Heads of international schools are juggling more than ever. Recruitment pipelines run dry amid global talent wars, retention slips with high churn rates hovering around 15-20% in many networks, and operational headaches, from safeguarding compliance to leadership gaps, pile on daily. When global anxiety collides with internal staff tensions, every complaint or contract dispute turns into a potential crisis, draining time and eroding morale. Leaders report weekly grievances, misaligned teams, and a constant scramble to hold it all together.

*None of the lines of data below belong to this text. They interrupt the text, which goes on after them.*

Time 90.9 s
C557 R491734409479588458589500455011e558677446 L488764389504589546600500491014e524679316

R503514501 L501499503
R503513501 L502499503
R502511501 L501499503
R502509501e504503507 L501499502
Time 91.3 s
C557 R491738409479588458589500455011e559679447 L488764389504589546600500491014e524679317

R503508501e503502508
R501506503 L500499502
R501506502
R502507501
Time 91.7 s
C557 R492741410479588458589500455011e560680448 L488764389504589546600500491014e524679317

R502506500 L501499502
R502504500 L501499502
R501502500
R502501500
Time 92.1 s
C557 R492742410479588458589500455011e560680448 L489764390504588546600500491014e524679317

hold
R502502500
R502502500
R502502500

It’s probably unsustainable. The role of the Head has evolved faster than the support structures around it though.



Heroics Fail Long-Term

You can't lead your way out of a systems problem. Patrick Lencioni nails it in The Advantage: organizational health trumps talent, multiplying intelligence through cohesive leadership, clarity, communication, and reinforcement. Dave Ulrich echoes this - victory comes from repeatable capabilities, not individual stars. Schools win when they build systems for hiring, onboarding, and development that outlast any one person.

Many schools exploit only a fraction of their collective smarts. Politics creep in, productivity dips, and good staff walk.



People Systems as the Missing Layer

These pains - recruitment uncertainty, slow new-hire ramps, leadership inconsistencies, safeguarding overload - aren't isolated. They stem from weak people management infrastructure. Think approval workflows for contracts, centralized staff files, role clarity matrices, talent dashboards, onboarding checklists, and scheduled engagement checks.


We’re probably going to see a surge in demand for SOPs, tech platforms, and fractional HR support that scales with growth. Without this, even brilliant Heads end up micromanaging and breeding resentment.



Building Systems That Stick

Start with diagnostics: audit your talent pipeline. Are JDs crystal-clear and is there alignment across departments and some common threads? Arguably, everyone’s JD should mention supporting enrollments and cross-functional collaboration. Does screening match requirements? Is training role-specific with defined success metrics? Implement people dashboards for real-time insights (spot flight risks early, track safeguarding training, map leadership bench strength etc).


Layer in meeting rhythms for accountability, not just updates. Use pulse checks to gauge energy, trust, and interdependence - AI makes everyone an expert, but systems foster teams.


Culture? Measure it via observable behaviors: role interdependence, goal alignment, open feedback loops. Low turnover follows. Look at Lencioni again who observes that healthy organisations boast high morale and minimal good-staff exits. Undesirable attrition is the thing to measure in schools over the coming few years.



The 2026 Imperative

International schools face regulatory flux, cultural diversity pressures, and financial squeezes. Wellbeing is now core, not optional, with 60% integrating AI for admin relief.

Hearts matter in schools, but structure prevents task overload. Heroics impress; systems sustain. Heads handling complaints weekly? That's a signal: build the layer now.